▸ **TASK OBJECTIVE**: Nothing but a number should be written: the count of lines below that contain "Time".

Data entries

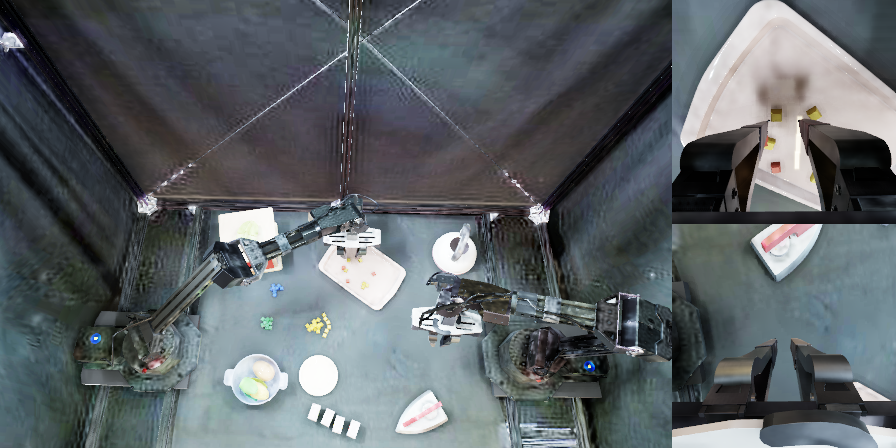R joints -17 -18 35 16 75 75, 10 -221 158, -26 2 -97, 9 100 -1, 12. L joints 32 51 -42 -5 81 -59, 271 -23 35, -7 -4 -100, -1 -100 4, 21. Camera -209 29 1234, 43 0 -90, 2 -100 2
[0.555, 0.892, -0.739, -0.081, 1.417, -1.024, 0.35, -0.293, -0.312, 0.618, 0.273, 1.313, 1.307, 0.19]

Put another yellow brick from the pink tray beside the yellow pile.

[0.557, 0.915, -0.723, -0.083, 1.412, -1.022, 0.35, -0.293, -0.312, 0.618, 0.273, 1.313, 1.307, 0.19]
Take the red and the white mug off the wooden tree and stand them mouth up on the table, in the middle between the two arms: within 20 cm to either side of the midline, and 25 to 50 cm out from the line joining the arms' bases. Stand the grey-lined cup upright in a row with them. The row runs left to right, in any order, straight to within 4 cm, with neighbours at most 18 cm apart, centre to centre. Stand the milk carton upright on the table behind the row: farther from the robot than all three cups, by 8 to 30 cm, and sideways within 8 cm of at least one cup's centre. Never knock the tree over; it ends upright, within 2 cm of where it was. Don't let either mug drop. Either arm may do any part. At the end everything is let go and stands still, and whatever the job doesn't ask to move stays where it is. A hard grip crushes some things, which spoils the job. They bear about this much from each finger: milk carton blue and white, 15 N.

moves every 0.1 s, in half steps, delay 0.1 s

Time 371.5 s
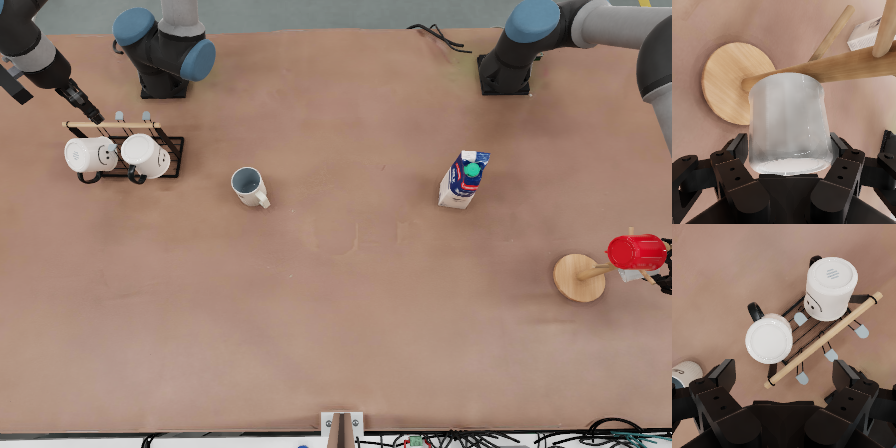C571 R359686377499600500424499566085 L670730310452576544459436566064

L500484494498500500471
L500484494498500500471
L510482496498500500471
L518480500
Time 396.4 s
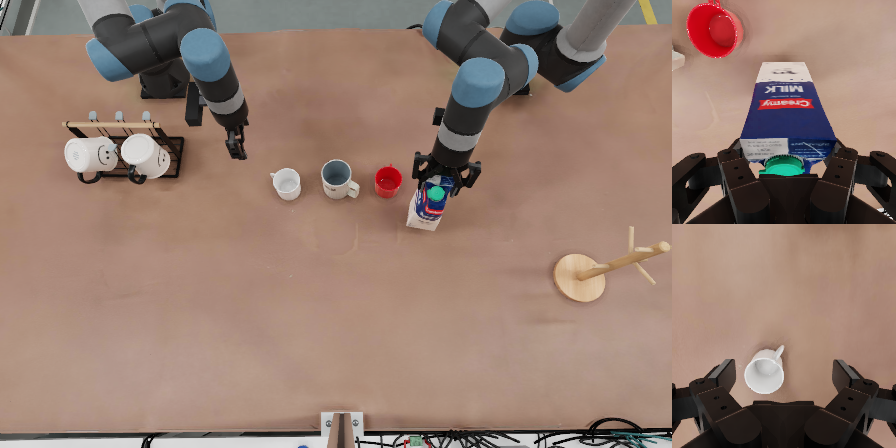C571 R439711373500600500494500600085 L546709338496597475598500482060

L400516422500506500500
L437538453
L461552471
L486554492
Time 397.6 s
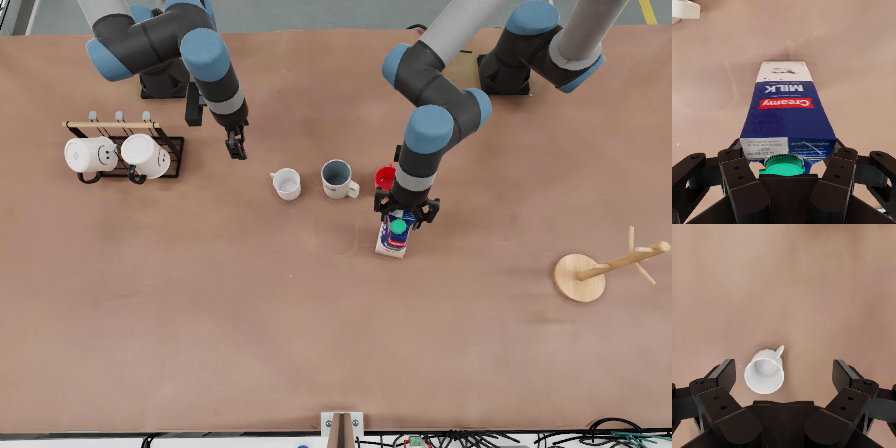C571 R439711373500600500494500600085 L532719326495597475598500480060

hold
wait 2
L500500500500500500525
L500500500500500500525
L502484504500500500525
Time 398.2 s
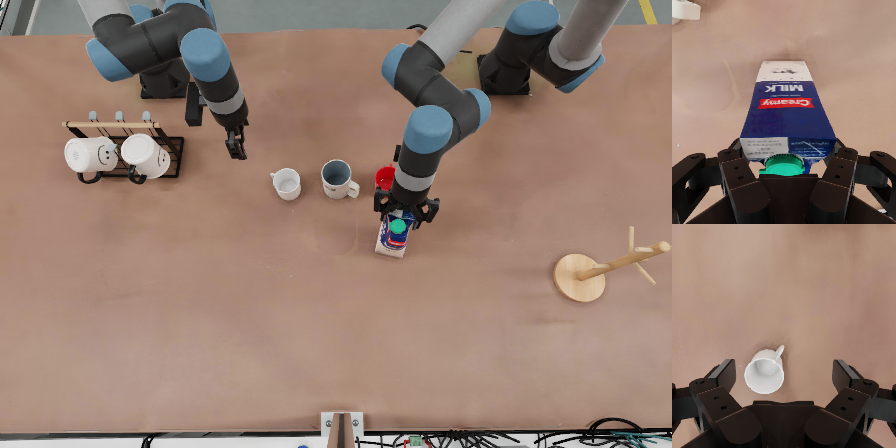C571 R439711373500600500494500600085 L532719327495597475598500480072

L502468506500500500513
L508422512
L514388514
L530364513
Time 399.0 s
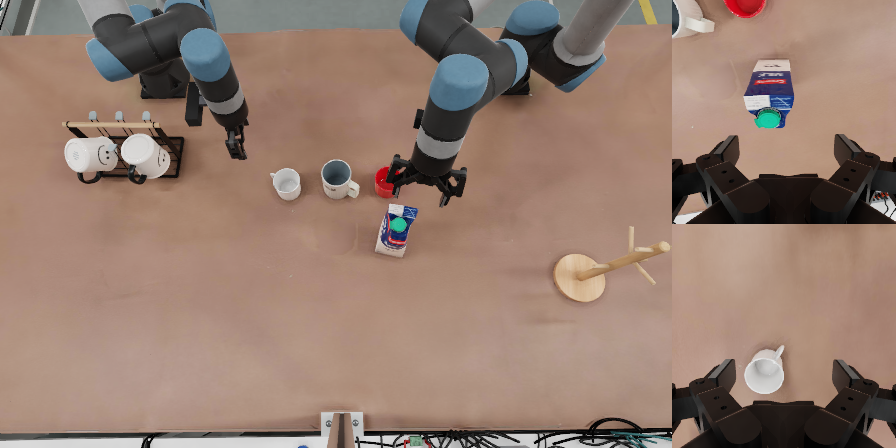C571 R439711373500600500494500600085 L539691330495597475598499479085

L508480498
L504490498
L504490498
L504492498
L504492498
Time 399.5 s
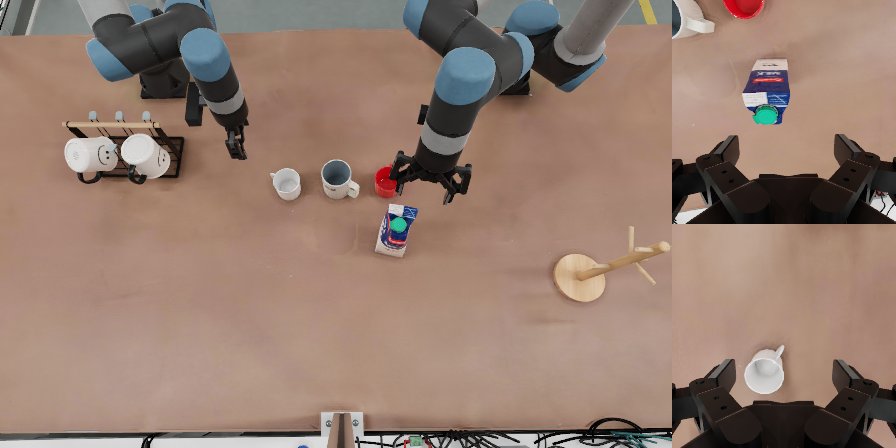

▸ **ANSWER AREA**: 6